濃いキャラが集まる『全裸監督 シーズン2』では表面よりも内面をじっくり深掘り
──『全裸監督 シーズン2』はあまりの面白さに一気見したという話をたくさん聞きます。本作に出演が決まったときの感想を教えてください。
「信じられないというか、オファーをいただけるなんて想像もしていなかったので、すごくびっくりして。シーズン1から参加している皆さんとは違って、私はゼロから入っていかなきゃいけなかったから、撮影に入る前は、シーズン2のヒロインである乃木真梨子を演じきれるだろうか、濃いキャラクターたちの中で、乃木の立ち位置をどうつくればいいんだろうか、というプレッシャーを感じるときもありました」
──撮影現場に入ってからはいかがでしたか?
「私はあまり緊張やプレッシャーを現場に持ち込まないタイプなので、本当に撮影が楽しくて。クリエイティブな現場でとてもワクワクしながら撮影に挑んでいました。村西とおるを演じた山田孝之さんをはじめとするキャストの演技はもちろんすばらしく、現場のセットがすごく豪華でつくり込まれていて、自分のシーンじゃないところもずっと見ていたいぐらいすてき。美術さんも本番ギリギリまでカメラワークに合わせて、画がいちばん美しく見えるようにこだわっていたり」
──そんな熱量の高い現場で、乃木真梨子という役にどう向き合いましたか?
「私が演じた乃木真梨子は、一見清楚でおしとやかだけど、心には情熱や大胆さといったすごく熱いものを秘めている役どころ。だけど、周りには、増田有華さん演じる江戸川ローマをはじめ、強さを前面に出している女性の方が多かった。だからこそ、表面では天真爛漫でガツガツしていない感じを出すことで、かえって乃木らしさが出て、他の役と違いを出せると思いました!」
──確かに、乃木は周りから一歩引いた特別感がありました。「ガツガツしていない」の例えとして、ワールドプレミアイベントなどで話していた“塩ラーメン”の例え話が面白かったのですが、それはシンプルという意味なのか、引き算をするという意味なのか、どちらですか?

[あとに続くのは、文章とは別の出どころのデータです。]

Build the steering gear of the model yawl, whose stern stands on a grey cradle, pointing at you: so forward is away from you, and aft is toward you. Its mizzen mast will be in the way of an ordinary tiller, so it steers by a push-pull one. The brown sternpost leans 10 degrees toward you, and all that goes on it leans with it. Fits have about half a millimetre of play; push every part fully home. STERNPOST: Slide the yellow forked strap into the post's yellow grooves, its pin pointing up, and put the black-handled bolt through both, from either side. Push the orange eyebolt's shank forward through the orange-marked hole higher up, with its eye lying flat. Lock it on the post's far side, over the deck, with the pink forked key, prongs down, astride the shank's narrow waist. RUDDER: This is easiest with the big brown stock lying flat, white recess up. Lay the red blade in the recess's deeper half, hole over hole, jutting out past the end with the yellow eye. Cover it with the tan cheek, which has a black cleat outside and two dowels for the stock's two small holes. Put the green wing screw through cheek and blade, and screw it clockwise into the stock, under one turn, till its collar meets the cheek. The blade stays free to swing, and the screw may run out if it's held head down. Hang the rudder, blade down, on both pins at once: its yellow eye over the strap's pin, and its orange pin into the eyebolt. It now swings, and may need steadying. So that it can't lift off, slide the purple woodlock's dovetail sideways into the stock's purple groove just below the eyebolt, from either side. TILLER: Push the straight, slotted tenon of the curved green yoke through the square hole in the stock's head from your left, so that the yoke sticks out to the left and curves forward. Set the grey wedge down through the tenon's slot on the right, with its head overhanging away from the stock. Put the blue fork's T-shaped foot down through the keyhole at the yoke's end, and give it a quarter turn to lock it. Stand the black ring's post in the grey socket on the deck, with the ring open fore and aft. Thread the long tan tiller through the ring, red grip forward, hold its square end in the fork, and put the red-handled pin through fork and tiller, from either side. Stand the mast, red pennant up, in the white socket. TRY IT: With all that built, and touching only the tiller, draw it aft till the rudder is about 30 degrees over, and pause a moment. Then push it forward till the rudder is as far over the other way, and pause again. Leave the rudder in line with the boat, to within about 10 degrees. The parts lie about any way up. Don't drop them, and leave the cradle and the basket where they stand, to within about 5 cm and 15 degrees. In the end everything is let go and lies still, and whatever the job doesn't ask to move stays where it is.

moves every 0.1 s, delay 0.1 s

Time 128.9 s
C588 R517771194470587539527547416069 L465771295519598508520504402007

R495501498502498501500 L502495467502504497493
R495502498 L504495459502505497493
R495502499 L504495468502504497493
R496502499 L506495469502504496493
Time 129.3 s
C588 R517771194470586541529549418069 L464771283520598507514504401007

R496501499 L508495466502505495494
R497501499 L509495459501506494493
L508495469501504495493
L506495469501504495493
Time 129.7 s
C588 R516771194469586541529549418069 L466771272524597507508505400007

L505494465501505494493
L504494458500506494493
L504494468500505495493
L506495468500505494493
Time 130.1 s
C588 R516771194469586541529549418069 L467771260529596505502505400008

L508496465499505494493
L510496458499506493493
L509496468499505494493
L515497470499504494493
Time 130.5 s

「ワールドプレミアでは、他の登場人物が味の濃いとんこつやみそ味のラーメンのようで、それに対して、味つけをしないありのままの姿を演じた乃木は塩だなと思ったのでそう話しました。乃木はもともと何かを足していくような役ではなかったので、最初からあっさりシンプルで、魚でじっくり出汁をとっているけど、見た目は透明、みたいな──またラーメンの話ですけど(笑)。乃木は後半に行くにつれてどんどん母性が表れてきますが、母性も目に見えるものではなくて、何か内からにじみ出てくるもの。なので、表面に出すよりも内面を深める作業を意識しながらお芝居をしていて。
乃木は、どこか自分に似ているようで似ていない役で、演じることは難しかったんです。前に一歩踏み出すときの思い切りのよさは自分と似ているのかなと思うけど、もともとの考え方がちょっと違うというか…。私が演じた乃木には、女のズルさみたいなものがあって、理解はできても私自身は持っていなくて。ただ、“もしかしたらそうなっていたかもしれない私の性格”って感じがしていて、私はそっちに行きたくなかったから今の性格になっているというくらいの違い、かな。近すぎるからこそ、違う人であるとわかる感覚があるんです」
──すごく繊細な微差なんですね。その難しいと感じた乃木真梨子をクリアにすることは大変そうです…。
「そうですね。演じているときはもちろんですが、そうでないときにも乃木に近づくために無意識にやっていたようなんです…。黒木香役の森田望智さんの肩をもみながら『お芝居する前からイラつかせようと思って(笑)』なんてわざと言ったり、黒木香の象徴である黒の洋服をわざと選んで着て現場に行ったり…当時すごく黒木っていう存在を大きな壁だと思っていて、この人を超えなきゃいけないけど超えられない、みたいな強い意識があったから、それが憑依(ひょうい)したような気がします。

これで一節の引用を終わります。